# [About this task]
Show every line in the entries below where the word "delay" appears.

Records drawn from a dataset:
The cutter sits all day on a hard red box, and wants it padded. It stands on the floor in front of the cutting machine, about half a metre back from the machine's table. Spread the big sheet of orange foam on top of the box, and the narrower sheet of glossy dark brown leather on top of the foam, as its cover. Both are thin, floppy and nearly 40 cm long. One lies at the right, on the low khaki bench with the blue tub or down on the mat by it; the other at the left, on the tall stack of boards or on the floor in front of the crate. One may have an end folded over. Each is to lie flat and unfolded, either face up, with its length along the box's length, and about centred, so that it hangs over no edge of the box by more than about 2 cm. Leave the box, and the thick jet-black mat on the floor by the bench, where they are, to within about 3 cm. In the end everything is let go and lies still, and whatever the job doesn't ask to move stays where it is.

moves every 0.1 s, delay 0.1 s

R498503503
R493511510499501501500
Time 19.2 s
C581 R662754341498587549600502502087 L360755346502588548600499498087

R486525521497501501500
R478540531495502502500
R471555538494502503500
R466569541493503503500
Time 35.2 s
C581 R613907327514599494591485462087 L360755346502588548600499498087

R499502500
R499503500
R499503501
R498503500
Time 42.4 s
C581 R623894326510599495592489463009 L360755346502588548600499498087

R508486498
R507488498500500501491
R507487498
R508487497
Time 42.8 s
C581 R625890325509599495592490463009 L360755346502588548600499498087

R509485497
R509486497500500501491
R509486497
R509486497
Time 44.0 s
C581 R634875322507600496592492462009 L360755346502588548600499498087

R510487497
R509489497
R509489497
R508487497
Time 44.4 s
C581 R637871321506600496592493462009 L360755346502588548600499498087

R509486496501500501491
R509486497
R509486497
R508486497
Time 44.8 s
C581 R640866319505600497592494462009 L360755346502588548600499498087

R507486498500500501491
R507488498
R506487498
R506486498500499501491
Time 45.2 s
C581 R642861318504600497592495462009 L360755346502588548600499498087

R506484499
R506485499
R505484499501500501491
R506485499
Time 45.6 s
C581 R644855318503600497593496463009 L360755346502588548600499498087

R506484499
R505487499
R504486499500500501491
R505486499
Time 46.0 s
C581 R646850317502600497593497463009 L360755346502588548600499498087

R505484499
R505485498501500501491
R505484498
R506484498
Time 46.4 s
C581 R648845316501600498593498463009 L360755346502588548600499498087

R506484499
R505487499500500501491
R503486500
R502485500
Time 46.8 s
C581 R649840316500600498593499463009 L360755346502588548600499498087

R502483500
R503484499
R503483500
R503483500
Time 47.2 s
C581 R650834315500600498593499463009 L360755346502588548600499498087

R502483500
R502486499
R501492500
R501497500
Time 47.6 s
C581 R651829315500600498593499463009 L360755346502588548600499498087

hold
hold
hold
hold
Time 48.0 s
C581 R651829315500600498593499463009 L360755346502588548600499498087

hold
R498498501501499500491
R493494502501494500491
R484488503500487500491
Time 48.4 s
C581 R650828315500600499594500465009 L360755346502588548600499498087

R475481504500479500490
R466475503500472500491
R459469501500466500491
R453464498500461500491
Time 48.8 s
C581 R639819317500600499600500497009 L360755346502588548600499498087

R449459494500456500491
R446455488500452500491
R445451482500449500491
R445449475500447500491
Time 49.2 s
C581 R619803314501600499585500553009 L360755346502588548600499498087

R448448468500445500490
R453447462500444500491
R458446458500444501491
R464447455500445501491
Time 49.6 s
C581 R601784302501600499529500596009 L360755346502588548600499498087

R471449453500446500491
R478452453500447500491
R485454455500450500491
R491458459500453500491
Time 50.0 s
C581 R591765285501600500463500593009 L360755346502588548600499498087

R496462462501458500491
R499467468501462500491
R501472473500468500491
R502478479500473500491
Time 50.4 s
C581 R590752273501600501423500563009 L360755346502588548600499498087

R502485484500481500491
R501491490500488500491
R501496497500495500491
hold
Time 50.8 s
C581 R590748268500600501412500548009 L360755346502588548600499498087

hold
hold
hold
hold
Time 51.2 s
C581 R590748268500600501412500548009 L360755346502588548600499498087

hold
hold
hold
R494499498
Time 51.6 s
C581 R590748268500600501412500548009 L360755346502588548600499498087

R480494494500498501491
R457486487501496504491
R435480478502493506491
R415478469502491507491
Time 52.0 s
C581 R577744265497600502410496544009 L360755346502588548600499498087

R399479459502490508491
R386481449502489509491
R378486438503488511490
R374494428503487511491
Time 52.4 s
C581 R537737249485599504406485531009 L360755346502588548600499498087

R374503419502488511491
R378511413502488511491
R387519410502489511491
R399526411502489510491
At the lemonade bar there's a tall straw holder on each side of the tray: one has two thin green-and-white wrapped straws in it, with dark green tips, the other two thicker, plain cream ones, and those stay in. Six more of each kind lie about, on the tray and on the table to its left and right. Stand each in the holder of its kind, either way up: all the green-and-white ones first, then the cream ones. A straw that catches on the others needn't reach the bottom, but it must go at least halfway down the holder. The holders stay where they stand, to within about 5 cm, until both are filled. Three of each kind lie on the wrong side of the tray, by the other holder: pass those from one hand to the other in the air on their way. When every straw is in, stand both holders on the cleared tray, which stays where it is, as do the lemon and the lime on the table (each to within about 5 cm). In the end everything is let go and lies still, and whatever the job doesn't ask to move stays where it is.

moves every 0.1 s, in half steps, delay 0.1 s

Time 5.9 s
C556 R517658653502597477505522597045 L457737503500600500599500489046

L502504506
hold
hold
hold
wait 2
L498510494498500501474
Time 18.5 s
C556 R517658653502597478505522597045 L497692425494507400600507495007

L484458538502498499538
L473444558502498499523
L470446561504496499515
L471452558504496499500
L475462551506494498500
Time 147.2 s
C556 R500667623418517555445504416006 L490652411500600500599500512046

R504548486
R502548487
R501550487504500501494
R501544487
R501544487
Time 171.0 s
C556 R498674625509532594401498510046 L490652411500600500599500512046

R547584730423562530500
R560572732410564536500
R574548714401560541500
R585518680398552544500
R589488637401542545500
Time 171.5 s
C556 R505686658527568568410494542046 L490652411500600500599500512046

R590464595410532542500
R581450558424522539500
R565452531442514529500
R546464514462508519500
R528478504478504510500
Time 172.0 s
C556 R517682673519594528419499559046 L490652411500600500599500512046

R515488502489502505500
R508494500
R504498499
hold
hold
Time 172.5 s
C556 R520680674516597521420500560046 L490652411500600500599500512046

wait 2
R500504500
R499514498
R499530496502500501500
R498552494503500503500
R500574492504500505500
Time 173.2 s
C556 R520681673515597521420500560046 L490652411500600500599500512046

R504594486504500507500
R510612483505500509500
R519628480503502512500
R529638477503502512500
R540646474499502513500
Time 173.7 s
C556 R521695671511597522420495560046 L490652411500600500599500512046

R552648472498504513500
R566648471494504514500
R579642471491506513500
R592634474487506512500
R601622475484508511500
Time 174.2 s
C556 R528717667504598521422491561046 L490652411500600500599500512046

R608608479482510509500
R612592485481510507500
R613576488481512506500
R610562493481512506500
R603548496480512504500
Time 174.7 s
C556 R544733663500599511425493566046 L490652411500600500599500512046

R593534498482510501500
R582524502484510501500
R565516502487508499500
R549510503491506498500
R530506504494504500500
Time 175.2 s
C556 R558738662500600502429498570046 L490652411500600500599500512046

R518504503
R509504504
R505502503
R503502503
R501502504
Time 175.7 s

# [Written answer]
moves every 0.1 s, delay 0.1 s
moves every 0.1 s, in half steps, delay 0.1 s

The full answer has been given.